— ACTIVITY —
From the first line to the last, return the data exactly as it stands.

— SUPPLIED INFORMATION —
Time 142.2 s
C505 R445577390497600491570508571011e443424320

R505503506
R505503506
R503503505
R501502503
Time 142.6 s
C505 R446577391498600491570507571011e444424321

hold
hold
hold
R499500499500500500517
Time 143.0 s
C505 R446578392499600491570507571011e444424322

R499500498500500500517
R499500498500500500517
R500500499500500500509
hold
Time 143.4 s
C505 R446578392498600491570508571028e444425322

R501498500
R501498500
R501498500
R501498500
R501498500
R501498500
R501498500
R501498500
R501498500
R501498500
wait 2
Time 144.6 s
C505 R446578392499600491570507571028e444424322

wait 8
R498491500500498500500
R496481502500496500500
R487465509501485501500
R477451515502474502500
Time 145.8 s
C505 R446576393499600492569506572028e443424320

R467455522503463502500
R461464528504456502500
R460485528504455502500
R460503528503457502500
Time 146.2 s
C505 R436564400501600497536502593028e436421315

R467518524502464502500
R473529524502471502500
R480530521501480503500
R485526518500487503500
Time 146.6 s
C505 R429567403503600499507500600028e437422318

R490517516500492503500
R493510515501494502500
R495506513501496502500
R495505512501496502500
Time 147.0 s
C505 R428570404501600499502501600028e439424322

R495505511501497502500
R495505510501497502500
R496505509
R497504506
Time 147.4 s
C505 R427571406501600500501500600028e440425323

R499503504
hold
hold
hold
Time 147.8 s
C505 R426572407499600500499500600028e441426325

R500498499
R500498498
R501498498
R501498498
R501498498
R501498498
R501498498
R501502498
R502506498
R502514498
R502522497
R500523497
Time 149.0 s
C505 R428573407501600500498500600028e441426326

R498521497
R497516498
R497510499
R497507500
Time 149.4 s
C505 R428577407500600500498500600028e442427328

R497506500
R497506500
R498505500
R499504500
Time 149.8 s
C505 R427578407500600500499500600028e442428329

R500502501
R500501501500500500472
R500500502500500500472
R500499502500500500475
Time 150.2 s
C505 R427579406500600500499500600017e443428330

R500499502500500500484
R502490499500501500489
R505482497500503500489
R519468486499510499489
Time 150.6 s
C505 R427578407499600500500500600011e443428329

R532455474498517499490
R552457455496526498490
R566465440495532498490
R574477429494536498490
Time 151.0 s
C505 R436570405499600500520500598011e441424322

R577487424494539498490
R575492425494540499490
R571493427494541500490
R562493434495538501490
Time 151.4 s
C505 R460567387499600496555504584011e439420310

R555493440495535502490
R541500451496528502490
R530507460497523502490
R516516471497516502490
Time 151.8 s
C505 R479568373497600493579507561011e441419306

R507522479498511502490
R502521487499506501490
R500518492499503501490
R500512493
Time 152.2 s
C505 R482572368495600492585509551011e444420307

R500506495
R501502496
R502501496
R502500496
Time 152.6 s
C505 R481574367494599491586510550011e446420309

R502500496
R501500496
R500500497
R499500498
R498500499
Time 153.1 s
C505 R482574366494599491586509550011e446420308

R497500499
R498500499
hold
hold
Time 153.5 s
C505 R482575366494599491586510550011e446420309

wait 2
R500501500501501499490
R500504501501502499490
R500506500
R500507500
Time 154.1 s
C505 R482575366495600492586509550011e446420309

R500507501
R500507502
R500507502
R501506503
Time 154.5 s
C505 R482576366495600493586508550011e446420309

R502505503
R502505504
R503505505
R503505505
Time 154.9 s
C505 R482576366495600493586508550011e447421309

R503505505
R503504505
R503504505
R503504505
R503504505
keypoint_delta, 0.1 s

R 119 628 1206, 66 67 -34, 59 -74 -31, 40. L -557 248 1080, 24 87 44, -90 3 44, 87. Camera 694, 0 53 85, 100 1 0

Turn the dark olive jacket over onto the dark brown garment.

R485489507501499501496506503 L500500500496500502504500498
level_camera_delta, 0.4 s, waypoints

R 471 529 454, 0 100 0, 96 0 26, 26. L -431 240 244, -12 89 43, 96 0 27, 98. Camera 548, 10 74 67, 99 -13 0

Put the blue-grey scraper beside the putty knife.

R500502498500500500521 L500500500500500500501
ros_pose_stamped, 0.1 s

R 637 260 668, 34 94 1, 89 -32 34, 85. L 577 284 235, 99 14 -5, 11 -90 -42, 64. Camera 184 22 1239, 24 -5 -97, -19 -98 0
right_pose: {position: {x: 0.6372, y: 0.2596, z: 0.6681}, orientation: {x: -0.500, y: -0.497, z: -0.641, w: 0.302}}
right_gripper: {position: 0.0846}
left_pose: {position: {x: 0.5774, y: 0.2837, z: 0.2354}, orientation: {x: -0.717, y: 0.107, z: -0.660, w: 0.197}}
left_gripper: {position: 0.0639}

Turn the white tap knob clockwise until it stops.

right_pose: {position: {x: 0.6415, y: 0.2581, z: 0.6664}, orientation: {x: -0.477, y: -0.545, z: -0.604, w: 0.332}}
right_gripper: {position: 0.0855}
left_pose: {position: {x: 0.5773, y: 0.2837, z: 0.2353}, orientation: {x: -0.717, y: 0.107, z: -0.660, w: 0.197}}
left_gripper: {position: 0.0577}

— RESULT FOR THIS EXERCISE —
Time 142.2 s
C505 R445577390497600491570508571011e443424320

R505503506
R505503506
R503503505
R501502503
Time 142.6 s
C505 R446577391498600491570507571011e444424321

hold
hold
hold
R499500499500500500517
Time 143.0 s
C505 R446578392499600491570507571011e444424322

R499500498500500500517
R499500498500500500517
R500500499500500500509
hold
Time 143.4 s
C505 R446578392498600491570508571028e444425322

R501498500
R501498500
R501498500
R501498500
R501498500
R501498500
R501498500
R501498500
R501498500
R501498500
wait 2
Time 144.6 s
C505 R446578392499600491570507571028e444424322

wait 8
R498491500500498500500
R496481502500496500500
R487465509501485501500
R477451515502474502500
Time 145.8 s
C505 R446576393499600492569506572028e443424320

R467455522503463502500
R461464528504456502500
R460485528504455502500
R460503528503457502500
Time 146.2 s
C505 R436564400501600497536502593028e436421315

R467518524502464502500
R473529524502471502500
R480530521501480503500
R485526518500487503500
Time 146.6 s
C505 R429567403503600499507500600028e437422318

R490517516500492503500
R493510515501494502500
R495506513501496502500
R495505512501496502500
Time 147.0 s
C505 R428570404501600499502501600028e439424322

R495505511501497502500
R495505510501497502500
R496505509
R497504506
Time 147.4 s
C505 R427571406501600500501500600028e440425323

R499503504
hold
hold
hold
Time 147.8 s
C505 R426572407499600500499500600028e441426325

R500498499
R500498498
R501498498
R501498498
R501498498
R501498498
R501498498
R501502498
R502506498
R502514498
R502522497
R500523497
Time 149.0 s
C505 R428573407501600500498500600028e441426326

R498521497
R497516498
R497510499
R497507500
Time 149.4 s
C505 R428577407500600500498500600028e442427328

R497506500
R497506500
R498505500
R499504500
Time 149.8 s
C505 R427578407500600500499500600028e442428329

R500502501
R500501501500500500472
R500500502500500500472
R500499502500500500475
Time 150.2 s
C505 R427579406500600500499500600017e443428330

R500499502500500500484
R502490499500501500489
R505482497500503500489
R519468486499510499489
Time 150.6 s
C505 R427578407499600500500500600011e443428329

R532455474498517499490
R552457455496526498490
R566465440495532498490
R574477429494536498490
Time 151.0 s
C505 R436570405499600500520500598011e441424322

R577487424494539498490
R575492425494540499490
R571493427494541500490
R562493434495538501490
Time 151.4 s
C505 R460567387499600496555504584011e439420310

R555493440495535502490
R541500451496528502490
R530507460497523502490
R516516471497516502490
Time 151.8 s
C505 R479568373497600493579507561011e441419306

R507522479498511502490
R502521487499506501490
R500518492499503501490
R500512493
Time 152.2 s
C505 R482572368495600492585509551011e444420307

R500506495
R501502496
R502501496
R502500496
Time 152.6 s
C505 R481574367494599491586510550011e446420309

R502500496
R501500496
R500500497
R499500498
R498500499
Time 153.1 s
C505 R482574366494599491586509550011e446420308

R497500499
R498500499
hold
hold
Time 153.5 s
C505 R482575366494599491586510550011e446420309

wait 2
R500501500501501499490
R500504501501502499490
R500506500
R500507500
Time 154.1 s
C505 R482575366495600492586509550011e446420309

R500507501
R500507502
R500507502
R501506503
Time 154.5 s
C505 R482576366495600493586508550011e446420309

R502505503
R502505504
R503505505
R503505505
Time 154.9 s
C505 R482576366495600493586508550011e447421309

R503505505
R503504505
R503504505
R503504505
R503504505
keypoint_delta, 0.1 s

R 119 628 1206, 66 67 -34, 59 -74 -31, 40. L -557 248 1080, 24 87 44, -90 3 44, 87. Camera 694, 0 53 85, 100 1 0

Turn the dark olive jacket over onto the dark brown garment.

R485489507501499501496506503 L500500500496500502504500498
level_camera_delta, 0.4 s, waypoints

R 471 529 454, 0 100 0, 96 0 26, 26. L -431 240 244, -12 89 43, 96 0 27, 98. Camera 548, 10 74 67, 99 -13 0

Put the blue-grey scraper beside the putty knife.

R500502498500500500521 L500500500500500500501
ros_pose_stamped, 0.1 s

R 637 260 668, 34 94 1, 89 -32 34, 85. L 577 284 235, 99 14 -5, 11 -90 -42, 64. Camera 184 22 1239, 24 -5 -97, -19 -98 0
right_pose: {position: {x: 0.6372, y: 0.2596, z: 0.6681}, orientation: {x: -0.500, y: -0.497, z: -0.641, w: 0.302}}
right_gripper: {position: 0.0846}
left_pose: {position: {x: 0.5774, y: 0.2837, z: 0.2354}, orientation: {x: -0.717, y: 0.107, z: -0.660, w: 0.197}}
left_gripper: {position: 0.0639}

Turn the white tap knob clockwise until it stops.

right_pose: {position: {x: 0.6415, y: 0.2581, z: 0.6664}, orientation: {x: -0.477, y: -0.545, z: -0.604, w: 0.332}}
right_gripper: {position: 0.0855}
left_pose: {position: {x: 0.5773, y: 0.2837, z: 0.2353}, orientation: {x: -0.717, y: 0.107, z: -0.660, w: 0.197}}
left_gripper: {position: 0.0577}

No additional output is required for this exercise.